Advances in the validation of TRPM7 as a drug target using natural products – Update on waixenicin A

TRPM7 is a ubiquitously expressed divalent cation channel that plays an important role in cell adhesion and migration. TRPM7-dependence on the growth and metastasis of some cancers points to TRPM7 as a potential anti-cancer target. Conversely, in brain ischemia models, dysfunctional activity and up regulation of TRPM7 sustains Ca²⁺ overload in neurons leading to cell death, which implicates TRPM7 inhibition as a potential target for stroke therapy. Motivated by the lack of selective inhibitors, we developed and optimization of a high throughput bioassay (J. Biomol. Screen. 2010, 15, 498 – 507) that led to the isolation of waixenicin A, a diterpene from Sarcothelia edmondsoni, as a selective and potent inhibitor of TRPM7. In patch clamp experiments, waixenicin A demonstrated Mg²⁺-dependent inhibition of TRPM7 currents in native cells (J. Biol. Chem. 2011, 286, 39328), while further chemical investigation of the soft coral provided active and inactive analogues that revealed a preliminary SAR.

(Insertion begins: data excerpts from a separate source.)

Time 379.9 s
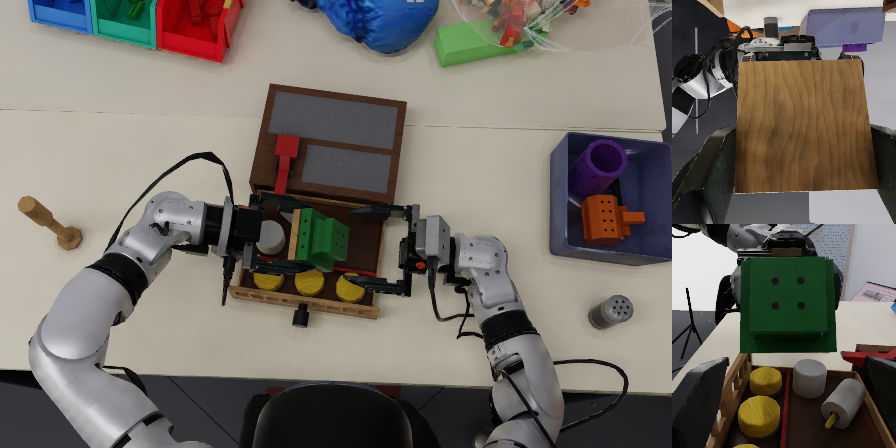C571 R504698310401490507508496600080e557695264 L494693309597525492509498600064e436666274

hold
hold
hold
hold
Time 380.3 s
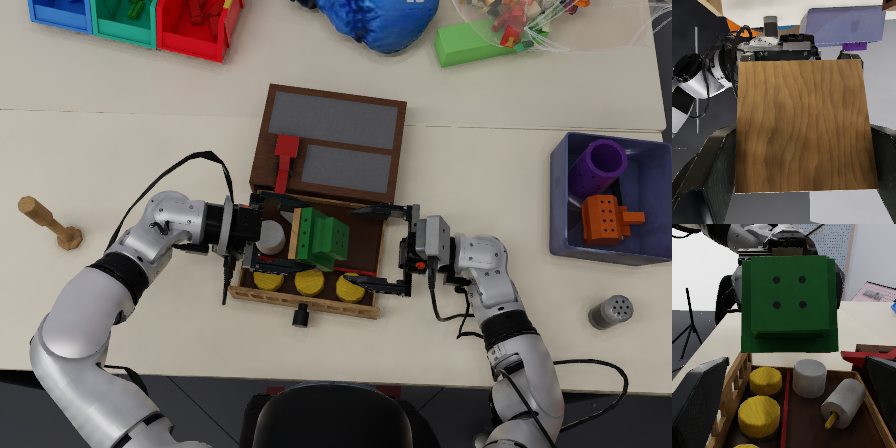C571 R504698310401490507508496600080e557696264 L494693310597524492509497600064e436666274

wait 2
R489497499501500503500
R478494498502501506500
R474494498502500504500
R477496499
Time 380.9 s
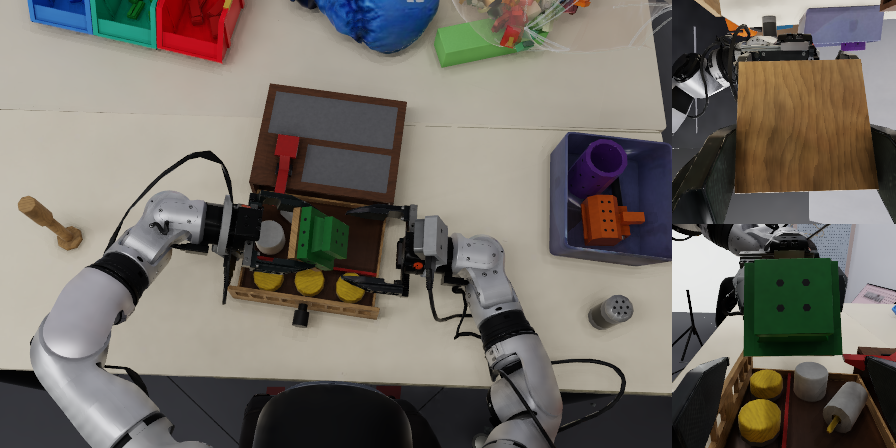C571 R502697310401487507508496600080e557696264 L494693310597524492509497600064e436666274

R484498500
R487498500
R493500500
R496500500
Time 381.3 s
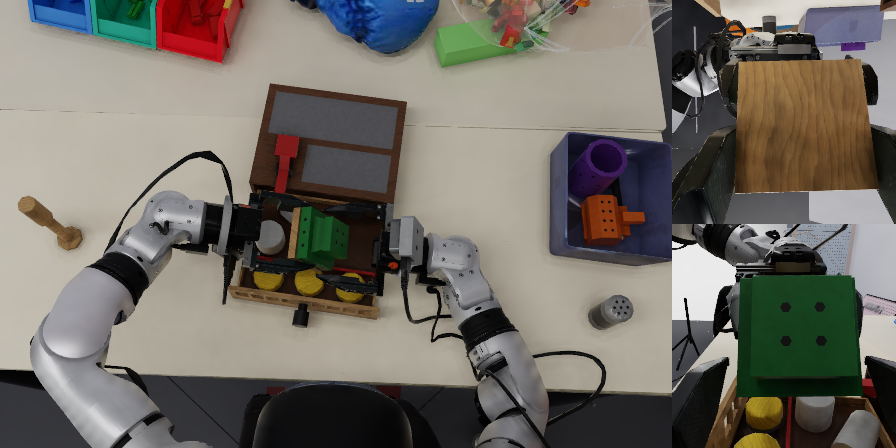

Since this recent work, waixenicin A has been employed in numerous on-going in vitro and in vivo studies aimed at better understanding the functions of TRPM7, particularly in the context of cancer. Most notably, collaborators at the Netherland Cancer Institute (Cell Calcium 2013, 54, 404) demonstrated that inhibition of TRPM7 by waixenicin A disrupts invadosomes in neuroblastoma cells, a mechanism that appears consistent with the prognosis of TRPM7 expression for breast cancer metastasis and recurrence. Future investigations will seek to assess TRPM7 inhibition in animal tumor and ischemia models. The development of waixenicin A as a successful probe for studying TRPM7's biological functions further demonstrates the value of natural product pharmacophores in advancing new targets for the treatment of disease.